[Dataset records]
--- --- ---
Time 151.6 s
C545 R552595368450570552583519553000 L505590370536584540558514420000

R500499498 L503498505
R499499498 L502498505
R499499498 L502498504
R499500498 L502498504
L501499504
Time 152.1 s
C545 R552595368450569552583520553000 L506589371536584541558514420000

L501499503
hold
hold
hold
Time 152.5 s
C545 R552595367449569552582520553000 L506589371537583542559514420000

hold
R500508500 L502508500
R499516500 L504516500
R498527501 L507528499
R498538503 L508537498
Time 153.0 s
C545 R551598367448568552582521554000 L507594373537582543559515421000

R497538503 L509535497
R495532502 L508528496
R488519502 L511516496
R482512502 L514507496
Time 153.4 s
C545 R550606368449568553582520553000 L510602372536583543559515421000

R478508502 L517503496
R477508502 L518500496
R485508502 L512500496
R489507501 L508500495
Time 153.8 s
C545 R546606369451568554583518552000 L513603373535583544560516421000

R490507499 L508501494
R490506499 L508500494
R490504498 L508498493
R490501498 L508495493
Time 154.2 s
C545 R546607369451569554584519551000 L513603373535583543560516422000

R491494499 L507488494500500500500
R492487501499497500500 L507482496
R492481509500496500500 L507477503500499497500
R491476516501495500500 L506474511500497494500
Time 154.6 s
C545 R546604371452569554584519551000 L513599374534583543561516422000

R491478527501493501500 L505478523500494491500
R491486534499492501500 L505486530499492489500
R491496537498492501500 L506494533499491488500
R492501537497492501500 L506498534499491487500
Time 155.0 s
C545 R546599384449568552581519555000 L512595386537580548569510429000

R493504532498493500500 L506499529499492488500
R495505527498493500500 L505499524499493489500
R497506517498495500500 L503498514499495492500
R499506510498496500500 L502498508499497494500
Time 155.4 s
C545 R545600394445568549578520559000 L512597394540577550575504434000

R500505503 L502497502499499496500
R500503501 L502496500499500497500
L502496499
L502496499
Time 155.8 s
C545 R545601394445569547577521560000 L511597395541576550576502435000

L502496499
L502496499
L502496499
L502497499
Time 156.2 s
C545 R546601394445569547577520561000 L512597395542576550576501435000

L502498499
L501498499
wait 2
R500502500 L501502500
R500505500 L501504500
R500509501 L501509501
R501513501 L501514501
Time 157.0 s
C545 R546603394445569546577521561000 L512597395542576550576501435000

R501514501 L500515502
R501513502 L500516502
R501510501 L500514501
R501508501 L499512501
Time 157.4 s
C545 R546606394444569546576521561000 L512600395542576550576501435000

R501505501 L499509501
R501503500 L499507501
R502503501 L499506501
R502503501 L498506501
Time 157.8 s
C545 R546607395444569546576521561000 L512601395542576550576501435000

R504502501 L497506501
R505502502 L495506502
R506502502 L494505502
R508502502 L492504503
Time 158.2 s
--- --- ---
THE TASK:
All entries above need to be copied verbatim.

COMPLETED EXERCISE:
Time 151.6 s
C545 R552595368450570552583519553000 L505590370536584540558514420000

R500499498 L503498505
R499499498 L502498505
R499499498 L502498504
R499500498 L502498504
L501499504
Time 152.1 s
C545 R552595368450569552583520553000 L506589371536584541558514420000

L501499503
hold
hold
hold
Time 152.5 s
C545 R552595367449569552582520553000 L506589371537583542559514420000

hold
R500508500 L502508500
R499516500 L504516500
R498527501 L507528499
R498538503 L508537498
Time 153.0 s
C545 R551598367448568552582521554000 L507594373537582543559515421000

R497538503 L509535497
R495532502 L508528496
R488519502 L511516496
R482512502 L514507496
Time 153.4 s
C545 R550606368449568553582520553000 L510602372536583543559515421000

R478508502 L517503496
R477508502 L518500496
R485508502 L512500496
R489507501 L508500495
Time 153.8 s
C545 R546606369451568554583518552000 L513603373535583544560516421000

R490507499 L508501494
R490506499 L508500494
R490504498 L508498493
R490501498 L508495493
Time 154.2 s
C545 R546607369451569554584519551000 L513603373535583543560516422000

R491494499 L507488494500500500500
R492487501499497500500 L507482496
R492481509500496500500 L507477503500499497500
R491476516501495500500 L506474511500497494500
Time 154.6 s
C545 R546604371452569554584519551000 L513599374534583543561516422000

R491478527501493501500 L505478523500494491500
R491486534499492501500 L505486530499492489500
R491496537498492501500 L506494533499491488500
R492501537497492501500 L506498534499491487500
Time 155.0 s
C545 R546599384449568552581519555000 L512595386537580548569510429000

R493504532498493500500 L506499529499492488500
R495505527498493500500 L505499524499493489500
R497506517498495500500 L503498514499495492500
R499506510498496500500 L502498508499497494500
Time 155.4 s
C545 R545600394445568549578520559000 L512597394540577550575504434000

R500505503 L502497502499499496500
R500503501 L502496500499500497500
L502496499
L502496499
Time 155.8 s
C545 R545601394445569547577521560000 L511597395541576550576502435000

L502496499
L502496499
L502496499
L502497499
Time 156.2 s
C545 R546601394445569547577520561000 L512597395542576550576501435000

L502498499
L501498499
wait 2
R500502500 L501502500
R500505500 L501504500
R500509501 L501509501
R501513501 L501514501
Time 157.0 s
C545 R546603394445569546577521561000 L512597395542576550576501435000

R501514501 L500515502
R501513502 L500516502
R501510501 L500514501
R501508501 L499512501
Time 157.4 s
C545 R546606394444569546576521561000 L512600395542576550576501435000

R501505501 L499509501
R501503500 L499507501
R502503501 L499506501
R502503501 L498506501
Time 157.8 s
C545 R546607395444569546576521561000 L512601395542576550576501435000

R504502501 L497506501
R505502502 L495506502
R506502502 L494505502
R508502502 L492504503
Time 158.2 s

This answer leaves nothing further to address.